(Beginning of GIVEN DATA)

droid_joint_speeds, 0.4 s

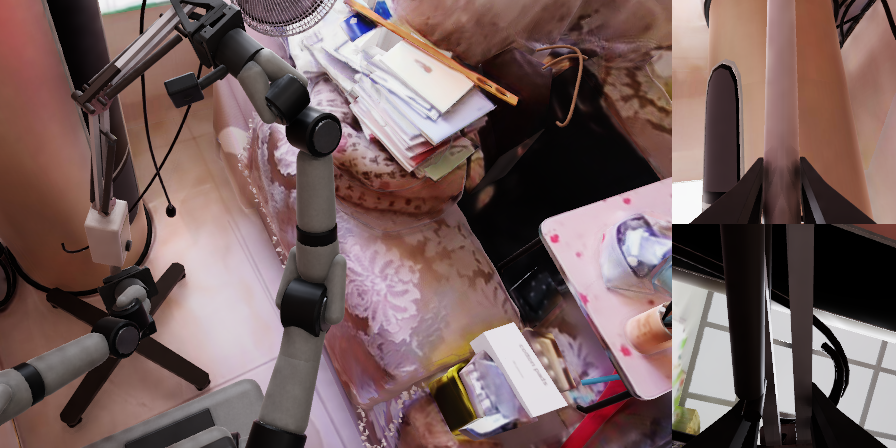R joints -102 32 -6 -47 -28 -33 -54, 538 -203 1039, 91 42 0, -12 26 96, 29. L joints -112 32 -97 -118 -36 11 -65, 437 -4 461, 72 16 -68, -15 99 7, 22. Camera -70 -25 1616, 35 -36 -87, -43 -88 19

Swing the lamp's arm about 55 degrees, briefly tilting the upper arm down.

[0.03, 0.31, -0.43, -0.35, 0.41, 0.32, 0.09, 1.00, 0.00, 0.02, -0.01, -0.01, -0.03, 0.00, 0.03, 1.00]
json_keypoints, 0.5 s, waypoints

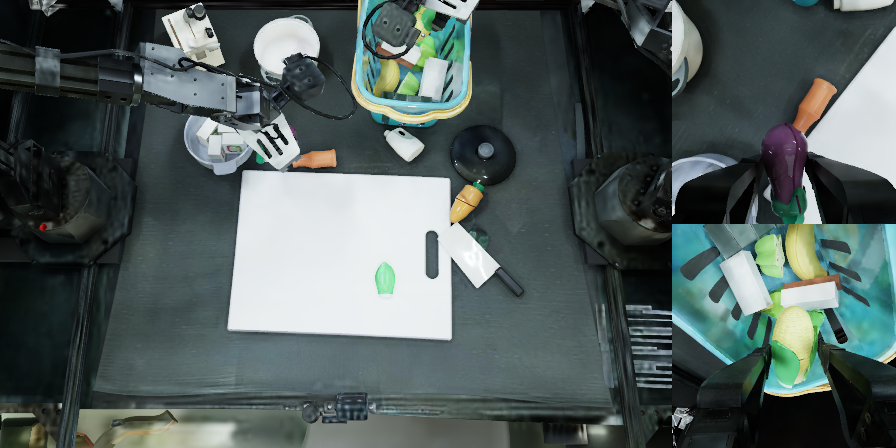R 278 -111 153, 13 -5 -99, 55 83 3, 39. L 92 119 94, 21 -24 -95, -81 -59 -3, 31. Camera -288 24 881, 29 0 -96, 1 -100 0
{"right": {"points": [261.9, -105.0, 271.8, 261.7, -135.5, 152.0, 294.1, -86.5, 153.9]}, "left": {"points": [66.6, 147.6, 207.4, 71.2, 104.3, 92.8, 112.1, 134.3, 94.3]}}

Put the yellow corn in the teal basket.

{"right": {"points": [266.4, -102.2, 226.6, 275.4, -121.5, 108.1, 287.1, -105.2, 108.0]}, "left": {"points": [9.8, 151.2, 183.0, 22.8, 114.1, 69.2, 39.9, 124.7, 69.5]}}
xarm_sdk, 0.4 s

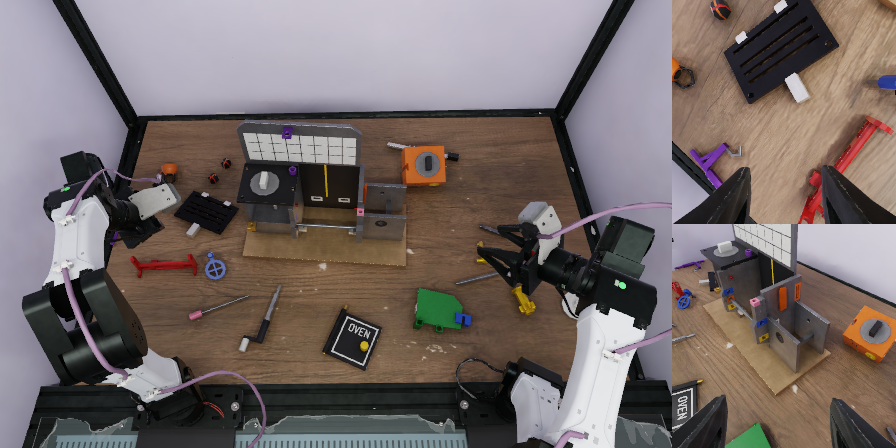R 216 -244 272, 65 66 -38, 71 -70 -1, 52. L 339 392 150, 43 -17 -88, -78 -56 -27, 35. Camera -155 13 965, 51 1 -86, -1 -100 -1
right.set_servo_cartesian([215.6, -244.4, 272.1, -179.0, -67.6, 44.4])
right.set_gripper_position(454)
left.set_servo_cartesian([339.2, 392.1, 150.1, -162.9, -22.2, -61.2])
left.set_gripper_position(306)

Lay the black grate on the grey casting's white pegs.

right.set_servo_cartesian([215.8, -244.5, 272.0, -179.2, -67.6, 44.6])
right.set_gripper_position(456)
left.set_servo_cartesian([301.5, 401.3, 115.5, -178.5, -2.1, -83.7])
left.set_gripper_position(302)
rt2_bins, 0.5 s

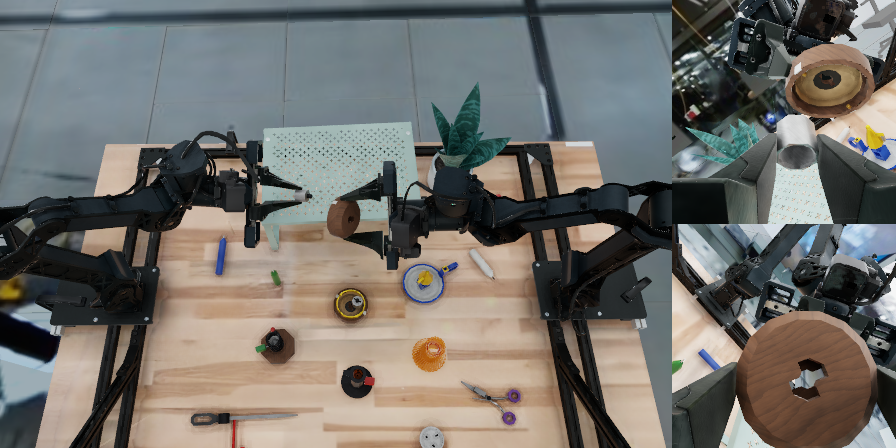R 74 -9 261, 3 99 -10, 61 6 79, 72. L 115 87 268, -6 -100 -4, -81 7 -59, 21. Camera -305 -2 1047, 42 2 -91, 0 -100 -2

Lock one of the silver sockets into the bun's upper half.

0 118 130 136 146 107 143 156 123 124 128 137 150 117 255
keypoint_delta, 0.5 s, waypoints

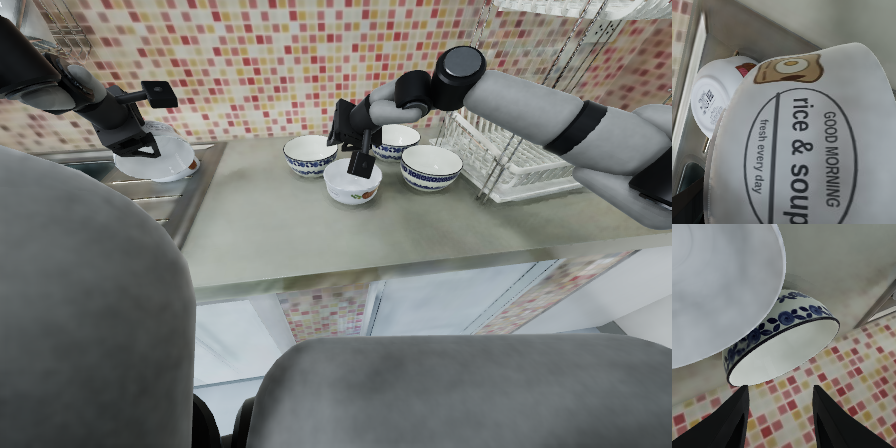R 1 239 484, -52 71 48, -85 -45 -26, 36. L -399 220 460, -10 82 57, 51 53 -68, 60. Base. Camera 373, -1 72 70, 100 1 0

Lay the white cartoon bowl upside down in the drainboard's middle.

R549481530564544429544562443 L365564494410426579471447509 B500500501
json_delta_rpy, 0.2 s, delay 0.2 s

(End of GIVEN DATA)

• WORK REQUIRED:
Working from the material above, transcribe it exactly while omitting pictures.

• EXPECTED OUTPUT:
droid_joint_speeds, 0.4 s

R joints -102 32 -6 -47 -28 -33 -54, 538 -203 1039, 91 42 0, -12 26 96, 29. L joints -112 32 -97 -118 -36 11 -65, 437 -4 461, 72 16 -68, -15 99 7, 22. Camera -70 -25 1616, 35 -36 -87, -43 -88 19

Swing the lamp's arm about 55 degrees, briefly tilting the upper arm down.

[0.03, 0.31, -0.43, -0.35, 0.41, 0.32, 0.09, 1.00, 0.00, 0.02, -0.01, -0.01, -0.03, 0.00, 0.03, 1.00]
json_keypoints, 0.5 s, waypoints

R 278 -111 153, 13 -5 -99, 55 83 3, 39. L 92 119 94, 21 -24 -95, -81 -59 -3, 31. Camera -288 24 881, 29 0 -96, 1 -100 0
{"right": {"points": [261.9, -105.0, 271.8, 261.7, -135.5, 152.0, 294.1, -86.5, 153.9]}, "left": {"points": [66.6, 147.6, 207.4, 71.2, 104.3, 92.8, 112.1, 134.3, 94.3]}}

Put the yellow corn in the teal basket.

{"right": {"points": [266.4, -102.2, 226.6, 275.4, -121.5, 108.1, 287.1, -105.2, 108.0]}, "left": {"points": [9.8, 151.2, 183.0, 22.8, 114.1, 69.2, 39.9, 124.7, 69.5]}}
xarm_sdk, 0.4 s

R 216 -244 272, 65 66 -38, 71 -70 -1, 52. L 339 392 150, 43 -17 -88, -78 -56 -27, 35. Camera -155 13 965, 51 1 -86, -1 -100 -1
right.set_servo_cartesian([215.6, -244.4, 272.1, -179.0, -67.6, 44.4])
right.set_gripper_position(454)
left.set_servo_cartesian([339.2, 392.1, 150.1, -162.9, -22.2, -61.2])
left.set_gripper_position(306)

Lay the black grate on the grey casting's white pegs.

right.set_servo_cartesian([215.8, -244.5, 272.0, -179.2, -67.6, 44.6])
right.set_gripper_position(456)
left.set_servo_cartesian([301.5, 401.3, 115.5, -178.5, -2.1, -83.7])
left.set_gripper_position(302)
rt2_bins, 0.5 s

R 74 -9 261, 3 99 -10, 61 6 79, 72. L 115 87 268, -6 -100 -4, -81 7 -59, 21. Camera -305 -2 1047, 42 2 -91, 0 -100 -2

Lock one of the silver sockets into the bun's upper half.

0 118 130 136 146 107 143 156 123 124 128 137 150 117 255
keypoint_delta, 0.5 s, waypoints

R 1 239 484, -52 71 48, -85 -45 -26, 36. L -399 220 460, -10 82 57, 51 53 -68, 60. Base. Camera 373, -1 72 70, 100 1 0

Lay the white cartoon bowl upside down in the drainboard's middle.

R549481530564544429544562443 L365564494410426579471447509 B500500501
json_delta_rpy, 0.2 s, delay 0.2 s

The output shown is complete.